Angka sembilan juta hektare diproyeksikan dari Tanah Obyek Reforma Agraria (TORA) dengan sumber kawasan hutan seluas 4,1 juta hektare. Sisanya, lahan berasal dari Hak Guna Usaha (HGU) habis, atau tanah terlantar seluas 0,4 juta hektare dan legalisasi aset seluas 4,5 juta hektare.
Selama hampir 3,5 tahun pemerintahan Jokowi, reforma agraria dinilai belum sesuai tujuan, karena lebih menitikberatkan dalam aspek legalisasi aset. Legalisasi aset ini dengan proses administrasi penerbitan sertifikat tanah. Program bagi-bagi sertifikat oleh Jokowi pada masyarakat menjadi perdebatan.
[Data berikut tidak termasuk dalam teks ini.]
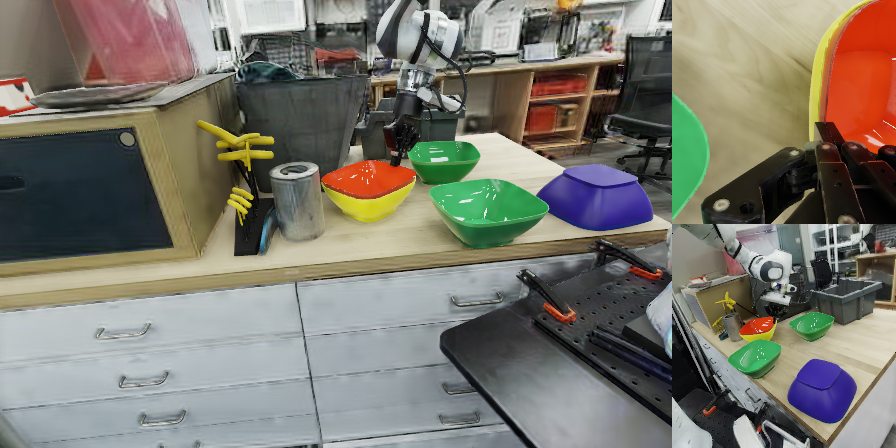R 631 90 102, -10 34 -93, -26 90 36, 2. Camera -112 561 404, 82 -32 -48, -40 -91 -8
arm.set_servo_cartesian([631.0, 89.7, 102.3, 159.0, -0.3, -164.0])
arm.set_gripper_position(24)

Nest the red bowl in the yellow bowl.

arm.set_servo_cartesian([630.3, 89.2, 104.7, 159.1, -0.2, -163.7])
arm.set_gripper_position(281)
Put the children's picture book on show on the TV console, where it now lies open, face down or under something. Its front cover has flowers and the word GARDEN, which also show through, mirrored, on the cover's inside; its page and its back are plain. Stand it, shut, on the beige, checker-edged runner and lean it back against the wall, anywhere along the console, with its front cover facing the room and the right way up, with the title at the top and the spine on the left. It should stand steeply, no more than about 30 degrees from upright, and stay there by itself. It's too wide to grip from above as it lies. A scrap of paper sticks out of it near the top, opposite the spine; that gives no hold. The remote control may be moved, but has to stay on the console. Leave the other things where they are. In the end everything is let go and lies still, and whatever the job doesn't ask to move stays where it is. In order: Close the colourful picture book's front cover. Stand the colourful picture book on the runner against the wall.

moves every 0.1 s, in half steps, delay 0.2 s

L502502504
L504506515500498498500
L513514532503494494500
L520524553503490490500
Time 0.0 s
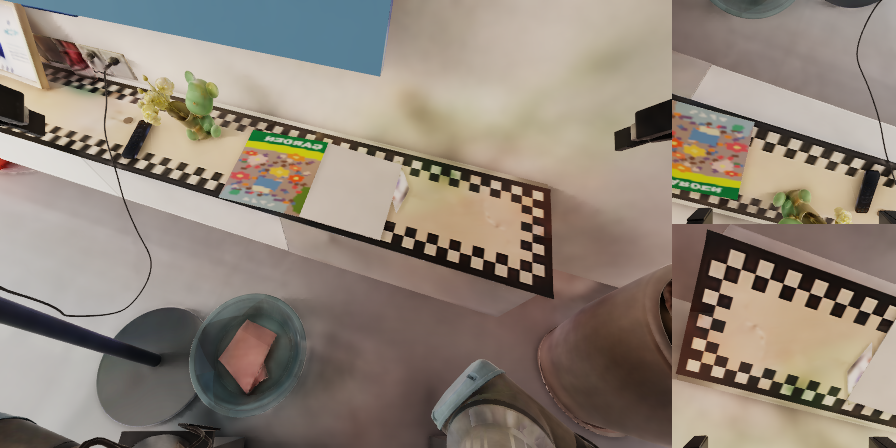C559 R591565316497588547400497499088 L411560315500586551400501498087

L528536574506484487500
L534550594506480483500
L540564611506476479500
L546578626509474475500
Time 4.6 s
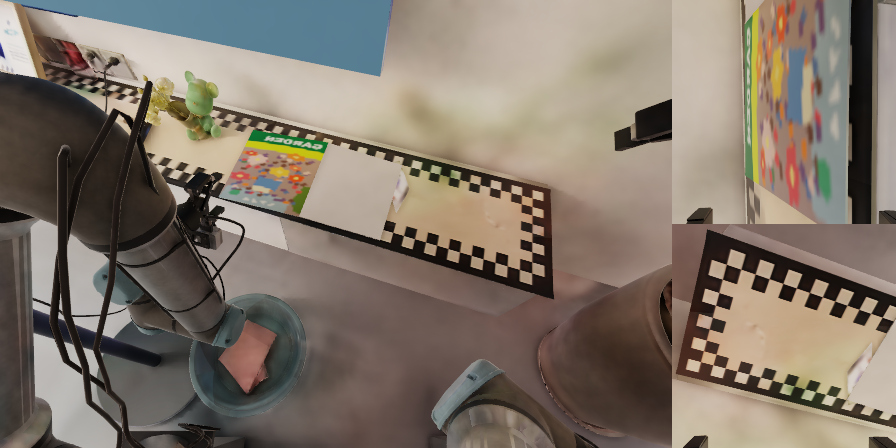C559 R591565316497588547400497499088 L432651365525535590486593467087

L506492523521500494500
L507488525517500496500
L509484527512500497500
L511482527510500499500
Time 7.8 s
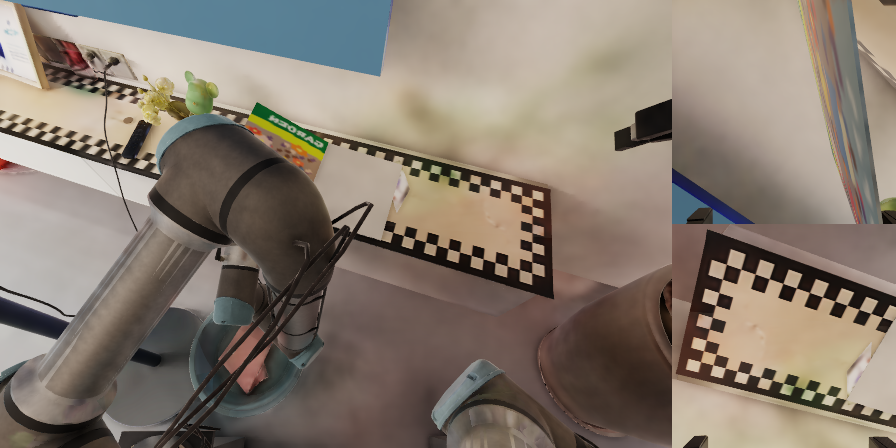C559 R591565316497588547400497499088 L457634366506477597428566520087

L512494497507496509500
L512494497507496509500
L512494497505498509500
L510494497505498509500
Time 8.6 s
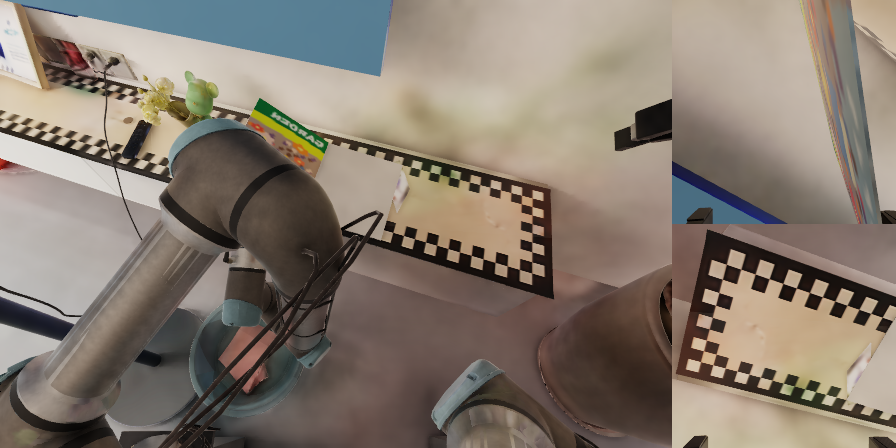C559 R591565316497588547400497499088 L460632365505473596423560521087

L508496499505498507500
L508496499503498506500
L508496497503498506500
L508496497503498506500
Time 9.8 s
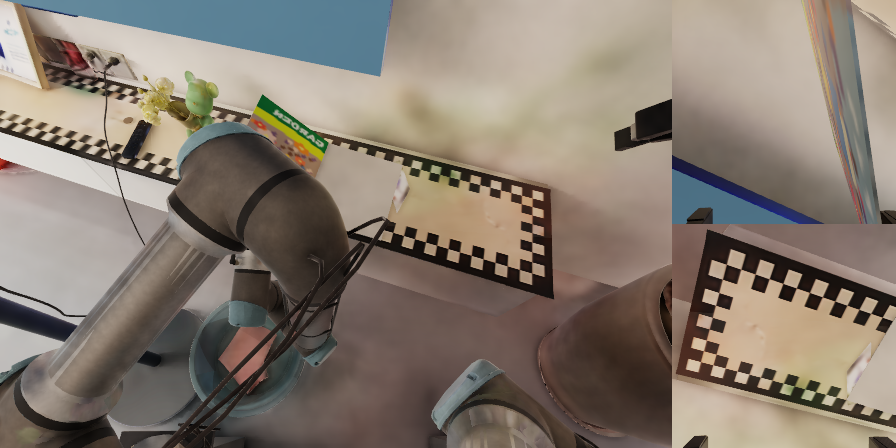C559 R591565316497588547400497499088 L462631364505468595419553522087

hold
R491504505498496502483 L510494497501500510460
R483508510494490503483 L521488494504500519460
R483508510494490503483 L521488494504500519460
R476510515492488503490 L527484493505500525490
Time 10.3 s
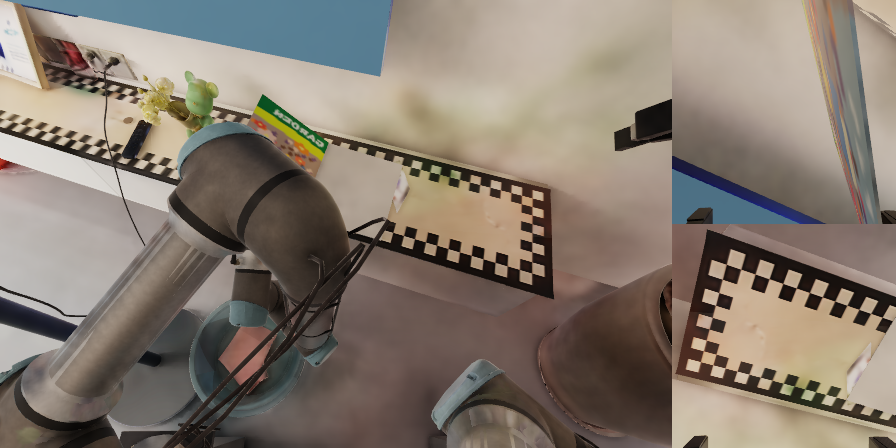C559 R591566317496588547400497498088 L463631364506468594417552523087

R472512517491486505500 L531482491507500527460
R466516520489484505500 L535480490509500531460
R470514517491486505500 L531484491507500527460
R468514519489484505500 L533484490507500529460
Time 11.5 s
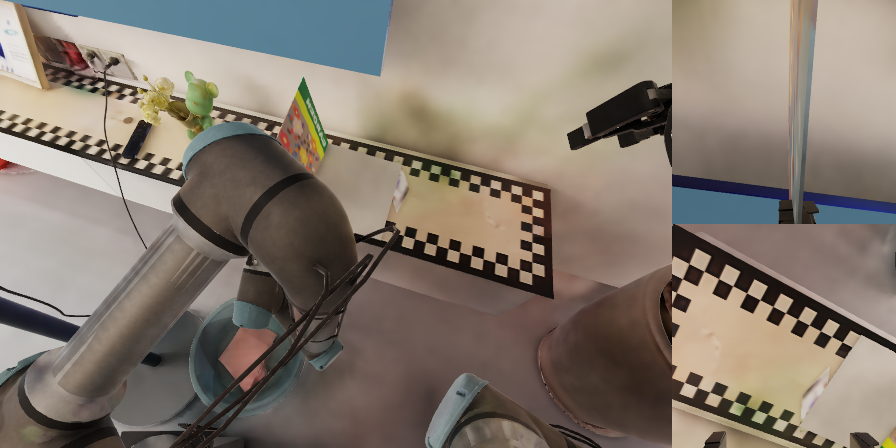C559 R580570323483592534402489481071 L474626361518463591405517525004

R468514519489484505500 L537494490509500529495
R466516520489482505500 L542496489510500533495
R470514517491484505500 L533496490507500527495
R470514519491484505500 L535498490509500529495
Sekretaris Umum Dewan Pengurus Pusat (DPP) Serikat Petani Indonesia (SPI), Agus Ruli Ardiansyah, mengkritik reforma agraria era Jokowi masih berjalan lamban. Alasannya, pemerintah lebih fokus terhadap pembagian sertifikat. Padahal, kata dia, dalam proses reforma agraria yang benar, legalitas aset seperti sertifikat ini merupakan tahapan akhir.
"Jalan lamban, karena lebih fokus bagi-bagi sertifikat itu. Kalau bicara reforma agraria luas seperti penyelesaian sengketa lahan, pengurusan tanah terlantar. Rombak struktur biar lebih adil. Kalau ini kan bagi-bagi sertifikat jadi yang pertama," kata Ruli, saat dihubungi VoxPop, Rabu 21 Maret 2018.
Baca: Jokowi Rajin Bagi-bagi Sertifikat, Amien Rais: Pengibulan
Untuk lahan 4,1 juta hektare dari TORA dinilai Ruli sulit dikejar bila mengacu persoalan seperti sekarang. Meski secara wilayah geografis, seharusnya RI tak masalah dengan lahan yang diproyeksikan untuk TORA.
"Kawasan hutan 4,1 juta hektare itu bagaimana? RI itu ada Kalimantan, Sumatera. Banyak lahan, tetapi banyak juga yang dipakai buat area sawit. Ini yang belum adil," tutur Ruli.
![]()
Baca: Jokowi Yakin Reforma Agraria Jadi Solusi Kemiskinan
Ruli menyinggung, bila reforma agraria menjadi prioritas pemerintah, seharusnya sudah tak ada itu kebijakan penggusuran dan kriminalisasi terhadap petani. Namun, persoalan ini masih terjadi. Angka konflik agraria dinilai meningkat dalam dua tahun terakhir. Dibandingkan pemerintahan Presiden Susilo Bambang Yudhoyono, peningkatan konflik agraria meningkat pada era Jokowi.